Woodworker's Journal Key-Miter-Jig, страница 3

Woodworker

Keyed Miter Jig Step-by-Step Instructions

1. Cut a piece of 3/4" thick particle board or plywood to a width of 10" and a length of 22".

2. Cut two pieces of 1-1/2" square stock to a length of 20".

3. Miter the lower end to 45 degrees.

4. Glue and clamp the mitered pieces to the particleboard, making sure they are exactly 90 degrees apart.

5. Screw a 6" to 8" high auxiliary fence to the regular rip fence before using the jig. The auxiliary fence will provide additional bearing surface for the jig to ride against.

6. Set the fence so that the saw blade will cut a slot in the center of the mitered frame workpiece. NOTE: The width of the slot will depend upon the thickness of the stock. Generally, however, you can cut a slot that equals the thickness of your saw blade (usually about 1/8"). For a wider slot, the dado-head can be used, or you can make several passes with the regular saw blade, adjusting the location of the rip fence for each pass.

7. Set the blade height so that it comes within 1/16" to 1/8" of the inside corner of the joint. IT SHOULD NOT, however, actually cut into the inside corner.

8. Glue up the miter joint frame you are making before you use it with the jig. Apply glue to the mating surfaces.

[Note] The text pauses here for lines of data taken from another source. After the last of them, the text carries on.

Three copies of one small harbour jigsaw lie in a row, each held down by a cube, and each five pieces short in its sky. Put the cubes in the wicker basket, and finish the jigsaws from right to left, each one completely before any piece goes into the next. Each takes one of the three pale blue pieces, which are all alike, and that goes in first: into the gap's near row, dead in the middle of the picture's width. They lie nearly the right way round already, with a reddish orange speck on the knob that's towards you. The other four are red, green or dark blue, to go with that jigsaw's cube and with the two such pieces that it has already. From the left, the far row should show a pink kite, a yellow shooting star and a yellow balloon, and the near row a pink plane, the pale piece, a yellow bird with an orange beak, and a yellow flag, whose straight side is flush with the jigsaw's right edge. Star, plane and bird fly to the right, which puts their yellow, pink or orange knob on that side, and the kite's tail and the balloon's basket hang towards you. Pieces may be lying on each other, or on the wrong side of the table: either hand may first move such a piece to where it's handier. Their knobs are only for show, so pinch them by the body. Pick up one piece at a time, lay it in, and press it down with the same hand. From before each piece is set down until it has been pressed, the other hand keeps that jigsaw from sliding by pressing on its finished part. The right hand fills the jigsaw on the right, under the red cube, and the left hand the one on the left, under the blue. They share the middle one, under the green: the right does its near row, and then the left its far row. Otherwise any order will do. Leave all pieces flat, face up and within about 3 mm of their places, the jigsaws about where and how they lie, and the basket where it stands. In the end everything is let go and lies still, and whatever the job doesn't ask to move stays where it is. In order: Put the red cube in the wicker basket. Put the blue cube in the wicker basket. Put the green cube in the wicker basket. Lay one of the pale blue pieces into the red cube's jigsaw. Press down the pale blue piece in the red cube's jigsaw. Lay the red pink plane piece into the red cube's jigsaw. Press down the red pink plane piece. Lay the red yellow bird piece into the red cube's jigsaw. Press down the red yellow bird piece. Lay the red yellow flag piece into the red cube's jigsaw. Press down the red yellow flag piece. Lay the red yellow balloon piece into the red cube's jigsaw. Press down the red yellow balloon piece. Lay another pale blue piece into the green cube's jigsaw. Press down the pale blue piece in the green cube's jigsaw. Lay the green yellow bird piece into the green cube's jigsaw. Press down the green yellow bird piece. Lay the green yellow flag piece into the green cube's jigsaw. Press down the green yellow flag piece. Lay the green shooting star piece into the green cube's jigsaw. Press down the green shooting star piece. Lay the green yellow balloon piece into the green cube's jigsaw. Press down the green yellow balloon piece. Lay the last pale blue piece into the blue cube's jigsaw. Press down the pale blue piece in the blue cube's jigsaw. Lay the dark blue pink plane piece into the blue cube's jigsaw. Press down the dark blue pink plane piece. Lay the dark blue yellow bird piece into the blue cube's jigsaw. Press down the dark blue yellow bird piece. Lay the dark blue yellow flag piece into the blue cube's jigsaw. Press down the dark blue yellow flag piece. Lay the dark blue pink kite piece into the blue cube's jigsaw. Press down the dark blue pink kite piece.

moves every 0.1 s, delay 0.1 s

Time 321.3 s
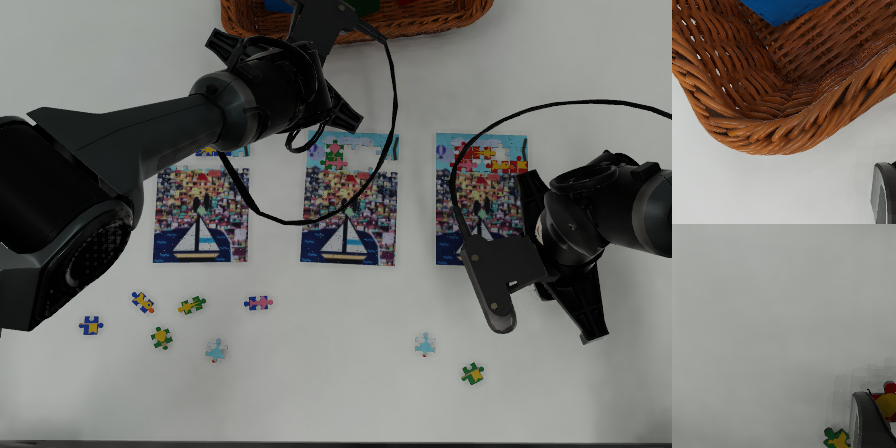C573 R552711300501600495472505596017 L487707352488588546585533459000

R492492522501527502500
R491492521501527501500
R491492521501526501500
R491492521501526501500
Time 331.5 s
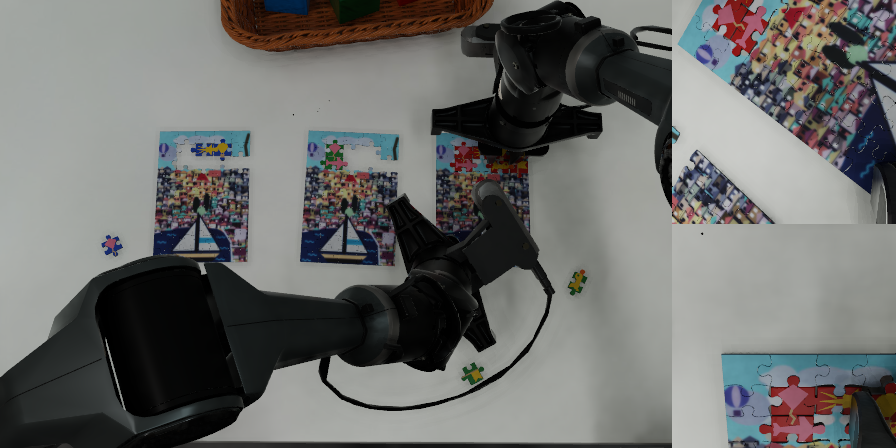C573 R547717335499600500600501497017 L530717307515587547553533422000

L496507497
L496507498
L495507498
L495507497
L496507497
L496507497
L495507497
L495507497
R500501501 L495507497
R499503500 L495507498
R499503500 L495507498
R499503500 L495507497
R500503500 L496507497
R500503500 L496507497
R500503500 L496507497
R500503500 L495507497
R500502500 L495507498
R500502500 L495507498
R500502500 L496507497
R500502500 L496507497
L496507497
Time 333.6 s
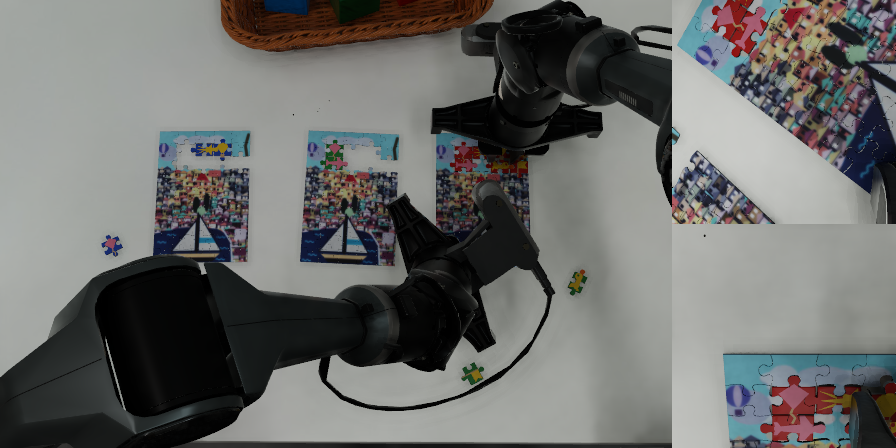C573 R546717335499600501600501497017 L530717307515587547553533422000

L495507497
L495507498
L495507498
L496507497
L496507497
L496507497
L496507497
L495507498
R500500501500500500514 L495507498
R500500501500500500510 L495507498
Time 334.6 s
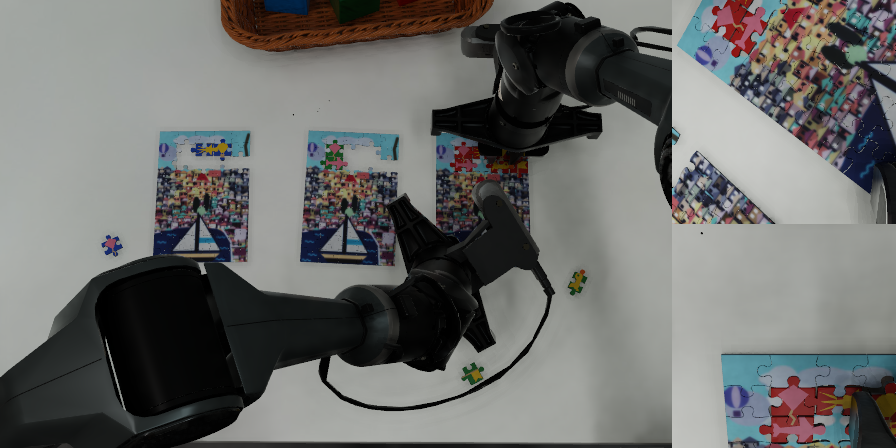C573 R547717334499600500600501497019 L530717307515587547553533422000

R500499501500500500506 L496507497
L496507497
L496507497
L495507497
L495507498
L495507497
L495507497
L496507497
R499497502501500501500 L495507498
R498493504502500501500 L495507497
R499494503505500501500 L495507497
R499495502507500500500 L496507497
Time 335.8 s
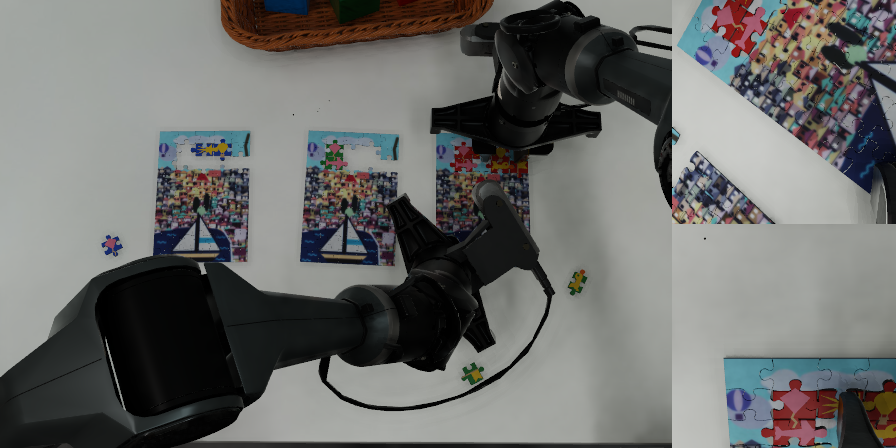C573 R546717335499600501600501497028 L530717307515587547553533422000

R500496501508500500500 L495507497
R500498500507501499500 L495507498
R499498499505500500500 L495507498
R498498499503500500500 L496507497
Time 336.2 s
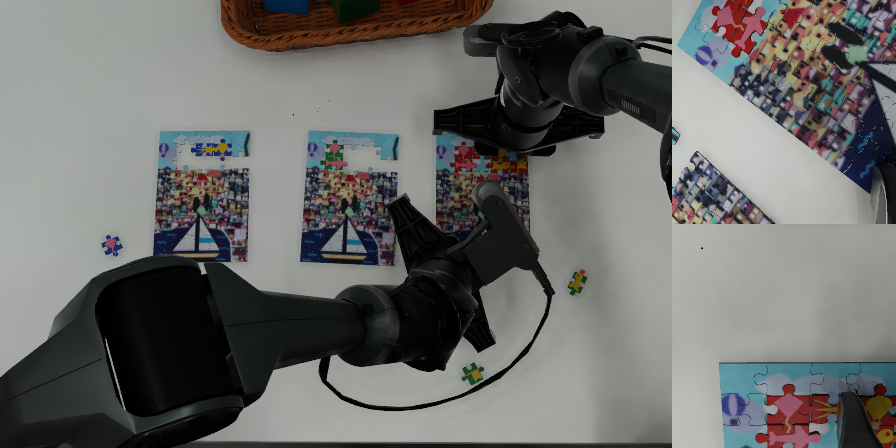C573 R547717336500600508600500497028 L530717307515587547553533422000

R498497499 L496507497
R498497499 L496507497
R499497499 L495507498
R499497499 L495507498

9. Clamp firmly with a web clamp.

10. Allow to dry thoroughly.

11. Insert the frame in the jig.

12. Place the jig against the auxiliary fence. If necessary, the frame can be clamped to the jig.

13. Hold the jig firmly against the auxiliary fence, and push it through the saw blade.

As shown in Figure 2, the jig can also be used to cut multiple slots in wide stock. Points A and B, on all four corners, are cut with the same fence setting, as are points B and C.